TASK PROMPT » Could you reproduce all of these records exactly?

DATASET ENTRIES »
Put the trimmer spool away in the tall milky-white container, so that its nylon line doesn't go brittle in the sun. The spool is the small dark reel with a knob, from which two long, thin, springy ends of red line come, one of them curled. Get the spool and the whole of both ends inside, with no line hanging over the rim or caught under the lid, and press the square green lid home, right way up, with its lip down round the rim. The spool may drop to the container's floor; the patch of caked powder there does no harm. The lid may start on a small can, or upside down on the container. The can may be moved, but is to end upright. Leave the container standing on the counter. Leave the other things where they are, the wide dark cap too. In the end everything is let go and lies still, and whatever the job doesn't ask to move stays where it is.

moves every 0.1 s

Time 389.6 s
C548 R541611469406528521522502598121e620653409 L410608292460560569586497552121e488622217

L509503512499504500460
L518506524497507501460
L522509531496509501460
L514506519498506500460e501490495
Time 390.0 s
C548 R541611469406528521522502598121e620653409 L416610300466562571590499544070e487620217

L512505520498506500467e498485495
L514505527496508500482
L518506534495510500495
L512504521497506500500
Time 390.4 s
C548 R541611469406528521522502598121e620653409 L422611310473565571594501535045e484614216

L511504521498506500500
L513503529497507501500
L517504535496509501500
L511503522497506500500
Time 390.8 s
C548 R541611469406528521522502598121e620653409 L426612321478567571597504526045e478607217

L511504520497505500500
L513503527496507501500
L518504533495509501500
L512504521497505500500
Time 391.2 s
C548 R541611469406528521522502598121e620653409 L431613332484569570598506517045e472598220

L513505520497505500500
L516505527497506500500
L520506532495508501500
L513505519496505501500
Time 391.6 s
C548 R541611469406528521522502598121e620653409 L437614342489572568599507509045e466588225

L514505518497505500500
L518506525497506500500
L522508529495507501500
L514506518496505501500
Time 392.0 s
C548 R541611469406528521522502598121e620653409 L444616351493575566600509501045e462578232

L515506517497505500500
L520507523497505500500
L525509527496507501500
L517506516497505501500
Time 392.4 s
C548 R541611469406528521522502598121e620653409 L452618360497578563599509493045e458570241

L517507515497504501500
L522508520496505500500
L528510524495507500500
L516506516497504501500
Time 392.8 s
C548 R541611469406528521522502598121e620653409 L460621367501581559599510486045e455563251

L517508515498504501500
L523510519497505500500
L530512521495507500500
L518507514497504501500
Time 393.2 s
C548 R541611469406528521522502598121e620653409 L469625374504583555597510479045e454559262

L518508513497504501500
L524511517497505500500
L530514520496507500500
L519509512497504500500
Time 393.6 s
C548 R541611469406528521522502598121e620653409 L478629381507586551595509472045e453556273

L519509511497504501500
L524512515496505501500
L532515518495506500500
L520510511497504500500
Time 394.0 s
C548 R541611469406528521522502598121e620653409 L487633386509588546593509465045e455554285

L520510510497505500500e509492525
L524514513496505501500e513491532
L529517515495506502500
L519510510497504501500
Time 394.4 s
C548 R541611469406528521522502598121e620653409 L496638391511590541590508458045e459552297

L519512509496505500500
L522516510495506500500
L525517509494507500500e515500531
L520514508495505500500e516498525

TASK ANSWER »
Put the trimmer spool away in the tall milky-white container, so that its nylon line doesn't go brittle in the sun. The spool is the small dark reel with a knob, from which two long, thin, springy ends of red line come, one of them curled. Get the spool and the whole of both ends inside, with no line hanging over the rim or caught under the lid, and press the square green lid home, right way up, with its lip down round the rim. The spool may drop to the container's floor; the patch of caked powder there does no harm. The lid may start on a small can, or upside down on the container. The can may be moved, but is to end upright. Leave the container standing on the counter. Leave the other things where they are, the wide dark cap too. In the end everything is let go and lies still, and whatever the job doesn't ask to move stays where it is.

moves every 0.1 s

Time 389.6 s
C548 R541611469406528521522502598121e620653409 L410608292460560569586497552121e488622217

L509503512499504500460
L518506524497507501460
L522509531496509501460
L514506519498506500460e501490495
Time 390.0 s
C548 R541611469406528521522502598121e620653409 L416610300466562571590499544070e487620217

L512505520498506500467e498485495
L514505527496508500482
L518506534495510500495
L512504521497506500500
Time 390.4 s
C548 R541611469406528521522502598121e620653409 L422611310473565571594501535045e484614216

L511504521498506500500
L513503529497507501500
L517504535496509501500
L511503522497506500500
Time 390.8 s
C548 R541611469406528521522502598121e620653409 L426612321478567571597504526045e478607217

L511504520497505500500
L513503527496507501500
L518504533495509501500
L512504521497505500500
Time 391.2 s
C548 R541611469406528521522502598121e620653409 L431613332484569570598506517045e472598220

L513505520497505500500
L516505527497506500500
L520506532495508501500
L513505519496505501500
Time 391.6 s
C548 R541611469406528521522502598121e620653409 L437614342489572568599507509045e466588225

L514505518497505500500
L518506525497506500500
L522508529495507501500
L514506518496505501500
Time 392.0 s
C548 R541611469406528521522502598121e620653409 L444616351493575566600509501045e462578232

L515506517497505500500
L520507523497505500500
L525509527496507501500
L517506516497505501500
Time 392.4 s
C548 R541611469406528521522502598121e620653409 L452618360497578563599509493045e458570241

L517507515497504501500
L522508520496505500500
L528510524495507500500
L516506516497504501500
Time 392.8 s
C548 R541611469406528521522502598121e620653409 L460621367501581559599510486045e455563251

L517508515498504501500
L523510519497505500500
L530512521495507500500
L518507514497504501500
Time 393.2 s
C548 R541611469406528521522502598121e620653409 L469625374504583555597510479045e454559262

L518508513497504501500
L524511517497505500500
L530514520496507500500
L519509512497504500500
Time 393.6 s
C548 R541611469406528521522502598121e620653409 L478629381507586551595509472045e453556273

L519509511497504501500
L524512515496505501500
L532515518495506500500
L520510511497504500500
Time 394.0 s
C548 R541611469406528521522502598121e620653409 L487633386509588546593509465045e455554285

L520510510497505500500e509492525
L524514513496505501500e513491532
L529517515495506502500
L519510510497504501500
Time 394.4 s
C548 R541611469406528521522502598121e620653409 L496638391511590541590508458045e459552297

L519512509496505500500
L522516510495506500500
L525517509494507500500e515500531
L520514508495505500500e516498525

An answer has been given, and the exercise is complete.